In an interview on his newest project (the just over 1-year-old long-form platform Medium) Twitter co-founder Evan Williams shared a few thoughts on the uselessness of general news, and the need for a platform to highlight ideas of lasting import.

TechCrunch reports:

Williams is taking aim squarely at the news industry’s most embarrassing vulnerability: the incessant need to trump up mundane happenings in order to habituate readers into needing news like a daily drug fix.

“News in general doesn’t matter most of the time, and most people would be far better off if they spent their time consuming less news and more ideas that have more lasting import,” he tells me during our interview inside a temporary Market Street office space that’s housing Medium, until the top two floors are ready for his growing team. “Even if it’s fiction, it’s probably better most of the time.”

[…] Instead, Williams argues, citizens should re-calibrate their ravenous appetite for information towards more awe-inspiring content. “Published written ideas and stories are life-changing,” he gushes, recalling his early childhood fascination with books as the motivation to take on the media establishment. The Internet “was freeing that up, that excitement about knowledge that’s inside of books–multiplied and freed and unlocked for the world; and, the world would be better in every way.”

In Williams’s grand vision, the public reads for enlightenment; news takes a backseat directly in proportion to how often it leaves us more informed and inspired.

This is a really valid, and really noble ambition that resonates with more than a few people. In a letter to a young journalist, Pulitzer winning writer Lane DeGregory looks back on her career and says she wishes she had “read more short stories and fewer newspaper articles.”

It also echoes what Maria Popova has been aiming to do with her curatorial interestingness project, Brain Pickings, for years now. Last week, she wrote a must-read piece on tech writer Clive Thompson’s new book, which pushes past “painfully familiar and trite-by-overuse notions like distraction and information overload,” to deeply examine the impact of digital tools. She writes:

Several decades after Vannevar Bush’s now-legendary meditation on how technology will impact our thinking, Thompson reaches even further into the fringes of our cultural sensibility — past the cheap techno-dystopia, past the pollyannaish techno-utopia, and into that intricate and ever-evolving intersection of technology and psychology.
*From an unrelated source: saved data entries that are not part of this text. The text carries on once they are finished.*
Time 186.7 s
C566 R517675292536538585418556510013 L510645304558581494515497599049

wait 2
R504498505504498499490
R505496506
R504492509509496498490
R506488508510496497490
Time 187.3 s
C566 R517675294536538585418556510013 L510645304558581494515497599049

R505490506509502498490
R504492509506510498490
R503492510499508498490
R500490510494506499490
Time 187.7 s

The Problem: Though I’ve been excited about Medium and its potential, I’m inclined to file Williams’ vision for it into the “pollyannaish techno-utopia” bucket that Popova mentions because although the impulse behind it (the desire for an antidote to the ravenous appetite for tidbits of useless information) is something I wholeheartedly agree with, algorithmic curation worries me.

How Medium works:

Traditional news editors stake their reputations on having an intuition for what drives eyeballs to their sites. Editors don’t, however, know whether readers leave more informed.
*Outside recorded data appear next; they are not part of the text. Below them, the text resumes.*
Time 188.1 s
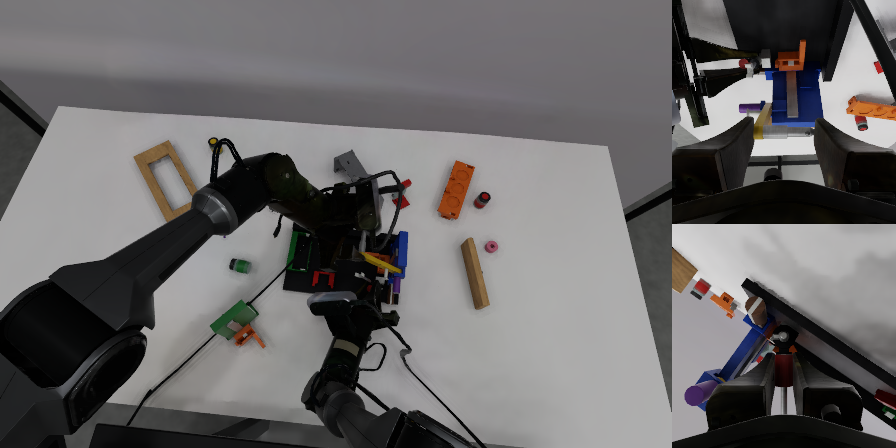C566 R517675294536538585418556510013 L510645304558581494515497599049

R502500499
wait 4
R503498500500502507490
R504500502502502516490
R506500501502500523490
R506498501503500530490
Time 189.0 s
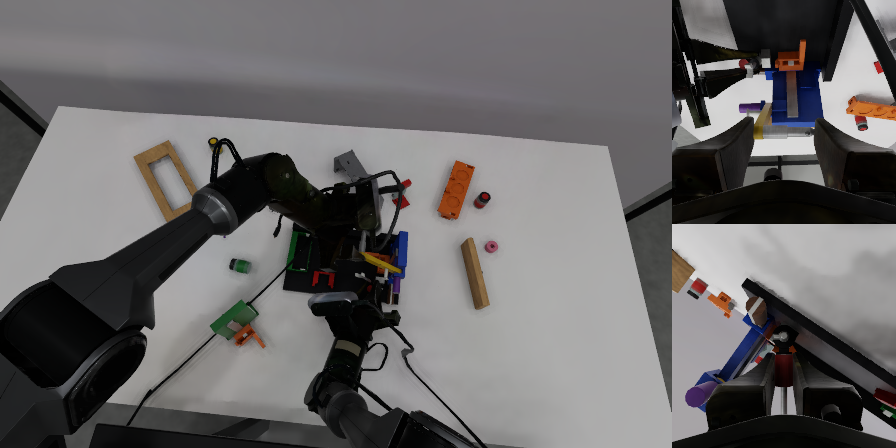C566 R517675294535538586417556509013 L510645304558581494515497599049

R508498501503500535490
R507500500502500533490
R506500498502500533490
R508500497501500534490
Williams thinks Medium has an answer: an intelligent algorithm that suggests stories, primarily based on how long users spend reading certain articles (which he’s discussing publicly for the first time). Like Pandora did for music discovery, Medium’s new intelligent curator aims to improve the ol’ human-powered system of manually scrolling through the Internet and asking others what to read.

In the algorithm itself, Medium prioritizes time spent on an article, rather than simple page views. “Time spent is not actually a value in itself, but in a world where people have infinite choices, it’s a pretty good measure if people are getting value,” explains Williams.

"Time spent" seems like a questionable way to measure value, if "enlightening" content is what Medium wants to put on the screens of readers. As a content-neutral long-form discovery platform, sure, it makes sense. And there isn’t really anything wrong with it either. But touting itself as a solution to our appetite for endless streams of meaningless information seems troubling to me. Here’s why:

A key aspect of Thompson’s argument on the good the internet has done for our brains is that it has given us unprecedented access to one another’s memory stores, which means that our ability to indiscriminately discover information and understand the world through it, has expanded infinitely. To oversimplify it: we don’t have to remember as much by ourselves—we simply need to remember where information is stored and how to access it quickly. While the benefits are obvious, the issue with this is that it hampers creative thought, and our ability to make connections.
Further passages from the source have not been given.